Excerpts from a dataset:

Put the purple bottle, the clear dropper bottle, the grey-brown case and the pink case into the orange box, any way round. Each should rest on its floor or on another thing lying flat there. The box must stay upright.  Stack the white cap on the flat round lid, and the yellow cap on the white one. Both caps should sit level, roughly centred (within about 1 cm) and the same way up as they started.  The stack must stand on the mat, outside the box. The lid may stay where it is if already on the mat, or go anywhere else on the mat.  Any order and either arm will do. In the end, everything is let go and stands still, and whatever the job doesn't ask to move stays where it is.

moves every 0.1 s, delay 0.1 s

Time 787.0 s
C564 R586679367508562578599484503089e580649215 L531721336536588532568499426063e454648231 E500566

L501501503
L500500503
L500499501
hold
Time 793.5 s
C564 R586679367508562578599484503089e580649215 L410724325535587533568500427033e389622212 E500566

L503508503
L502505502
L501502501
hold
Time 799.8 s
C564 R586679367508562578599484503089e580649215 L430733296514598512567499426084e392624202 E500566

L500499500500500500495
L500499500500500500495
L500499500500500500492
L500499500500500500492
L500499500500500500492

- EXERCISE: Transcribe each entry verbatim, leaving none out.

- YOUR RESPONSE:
Put the purple bottle, the clear dropper bottle, the grey-brown case and the pink case into the orange box, any way round. Each should rest on its floor or on another thing lying flat there. The box must stay upright.  Stack the white cap on the flat round lid, and the yellow cap on the white one. Both caps should sit level, roughly centred (within about 1 cm) and the same way up as they started.  The stack must stand on the mat, outside the box. The lid may stay where it is if already on the mat, or go anywhere else on the mat.  Any order and either arm will do. In the end, everything is let go and stands still, and whatever the job doesn't ask to move stays where it is.

moves every 0.1 s, delay 0.1 s

Time 787.0 s
C564 R586679367508562578599484503089e580649215 L531721336536588532568499426063e454648231 E500566

L501501503
L500500503
L500499501
hold
Time 793.5 s
C564 R586679367508562578599484503089e580649215 L410724325535587533568500427033e389622212 E500566

L503508503
L502505502
L501502501
hold
Time 799.8 s
C564 R586679367508562578599484503089e580649215 L430733296514598512567499426084e392624202 E500566

L500499500500500500495
L500499500500500500495
L500499500500500500492
L500499500500500500492
L500499500500500500492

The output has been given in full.